Brewing in MySQL Cluster 7.2.x

Admittedly MySQL Cluster have some way to go before monitoring becomes best in class. But, we are progressing!
In 7.1 we introduced NDBINFO, which is an infrastructure that enables presenting information from within the cluster in SQL format.
And here are a 4 new tables that are currently brewing

ndbinfo.transactions and ndbinfo.operations
mysql> select COLUMN_NAME, DATA_TYPE, COLUMN_COMMENT from information_schema.columns where TABLE_NAME = 'ndb$transactions';
+----------------+-----------+---------------------------------+
| COLUMN_NAME    | DATA_TYPE | COLUMN_COMMENT                  |
+----------------+-----------+---------------------------------+
| node_id        | int       | node id                         |
| block_instance | int       | TC instance no                  |
| objid          | int       | Object id of transaction object |
| apiref         | int       | API reference                   |
| transid        | varchar   | Transaction id                  |
| state          | int       | Transaction state               |
| flags          | int       | Transaction flags               |
| c_ops          | int       | No of operations in transaction |
| outstanding    | int       | Currently outstanding request   |
| timer          | int       | Timer (seconds)                 |
+----------------+-----------+---------------------------------+
mysql> select COLUMN_NAME, DATA_TYPE, COLUMN_COMMENT from information_schema.columns where TABLE_NAME = 'ndb$operations';
+----------------+-----------+-------------------------------+
| COLUMN_NAME    | DATA_TYPE | COLUMN_COMMENT                |
+----------------+-----------+-------------------------------+
| node_id        | int       | node id                       |
| block_instance | int       | LQH instance no               |
| objid          | int       | Object id of operation object |
| tcref          | int       | TC reference                  |
| apiref         | int       | API reference                 |
| transid        | varchar   | Transaction id                |
| tableid        | int       | Table id                      |
| fragmentid     | int       | Fragment id                   |
| op             | int       | Operation type                |
| state          | int       | Operation state               |
| flags          | int       | Operation flags               |
+----------------+-----------+-------------------------------+
  • these two tables show currently ongoing transactions resp. currently ongoing operations.
  • ndbinfo.transactions roughly corresponds to information_schema.INNODB_TRX
  • ndbinfo.operations roughly corresponds to information_schema.INNODB_LOCKS
  • the information provided is collected without any kind of locks
  • the information provided is collected by iterating internal data-structures. Hence output does not necessarily represent a state that has existed (i.e not a snapshot)
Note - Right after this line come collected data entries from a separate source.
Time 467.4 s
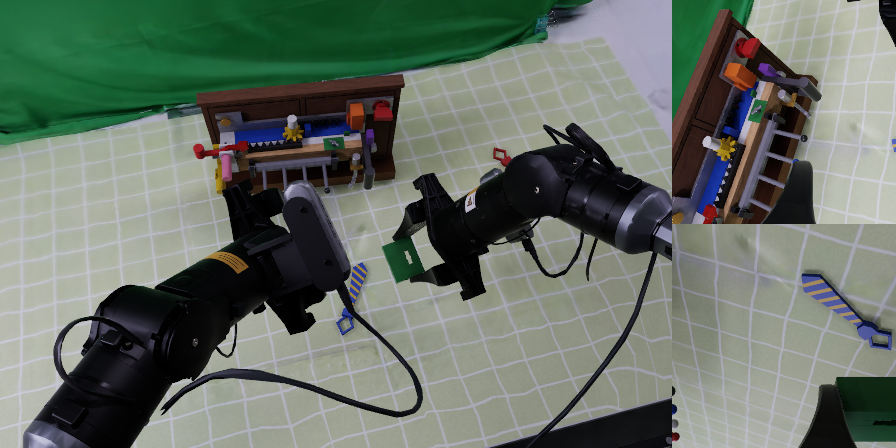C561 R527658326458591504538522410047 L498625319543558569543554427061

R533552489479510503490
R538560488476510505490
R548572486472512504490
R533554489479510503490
one missing piece of this puzzle is how to map a ndb transaction id, to a mysql connection id.
when (if?) this information is available, one could e.g join information_schema.processlist with ndbinfo.operations too see locks are being held by a certain connection. (suggestion on how to gather/expose this is welcome).
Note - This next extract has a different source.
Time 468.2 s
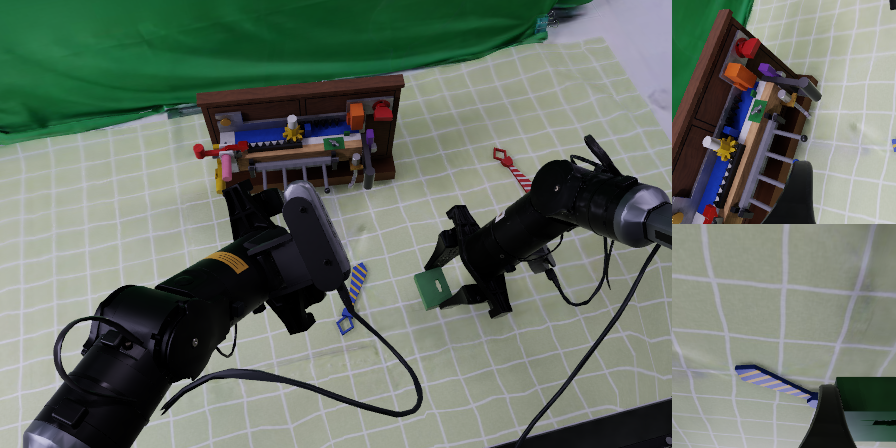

ndbinfo.threadblocks and ndbinfo.threadstat
mysql> select COLUMN_NAME, DATA_TYPE, COLUMN_COMMENT from information_schema.columns where TABLE_NAME = 'ndb$threadblocks';
+----------------+-----------+----------------+
| COLUMN_NAME    | DATA_TYPE | COLUMN_COMMENT |
+----------------+-----------+----------------+
| node_id        | int       | node id        |
| thr_no         | int       | thread number  |
| block_number   | int       | block number   |
| block_instance | int       | block instance |
+----------------+-----------+----------------+

mysql> select COLUMN_NAME, DATA_TYPE, COLUMN_COMMENT from information_schema.columns where TABLE_NAME = 'ndb$threadstat';
+----------------+-----------+------------------------------------------+
| COLUMN_NAME    | DATA_TYPE | COLUMN_COMMENT                           |
+----------------+-----------+------------------------------------------+
| node_id        | int       | node id                                  |
| thr_no         | int       | thread number                            |
| thr_nm         | varchar   | thread name                              |
| c_loop         | bigint    | No of loops in main loop                 |
| c_exec         | bigint    | No of signals executed                   |
| c_wait         | bigint    | No of times waited for more input        |
| c_l_sent_prioa | bigint    | No of prio A signals sent to own node    |
| c_l_sent_priob | bigint    | No of prio B signals sent to own node    |
| c_r_sent_prioa | bigint    | No of prio A signals sent to remote node |
| c_r_sent_priob | bigint    | No of prio B signals sent to remote node |
| os_tid         | bigint    | OS thread id                             |
| os_now         | bigint    | OS gettimeofday (millis)                 |
| os_ru_utime    | bigint    | OS user CPU time (micros)                |
| os_ru_stime    | bigint    | OS system CPU time (micros)              |
| os_ru_minflt   | bigint    | OS page reclaims (soft page faults       |
| os_ru_majflt   | bigint    | OS page faults (hard page faults)        |
| os_ru_nvcsw    | bigint    | OS voluntary context switches            |
| os_ru_nivcsw   | bigint    | OS involuntary context switches          |
+----------------+-----------+------------------------------------------+
these two tables shows currently which blocks run in which thread resp. statistics per thread.
  • the statistics are from data-node started, so to see trend, one need to snapshot table, and compare with snapshot.
  • the fields starting with os_ru_ are gather with getrusage(RUSAGE_THREAD) (or equivalent)
lots of numbers! and I'm honestly not quite sure how to interpret them
a few simple rules might be that (for a non idle cluster)
  • user time should be high and system should be low
  • involuntary context switches should be low
  • page faults should be low

STANDARD DISCLAIMER
  • the exact format of the tables might (will) change before reaching a release
  • it's currently unknown when(if?) they will reach a release near you

Monday, October 10, 2011

new features in MySQL Cluster 7.2.1

  • AQL (aka push down join)
    Further improvements and refinements compared to 7.2.0 from April
  • Index statistics
    A long over due feature, that aims to reduce(minimize) need of manual query tuning that previously has been essential for efficient SQL usage with ndb.
  • memcache access support
  • Active-Active replication enhancements
  • Various internal limits has been increased
    - Max row-size now 14k (previously 8k)
    - Max no of columns in table now 512 (previously 128)
  • Rebase to mysql-5.5 (7.2.1 is based on mysql-5.5.15)
  • Improved support for geographically separated cluster
    (note: single cluster...i.e not using asynchronous replication)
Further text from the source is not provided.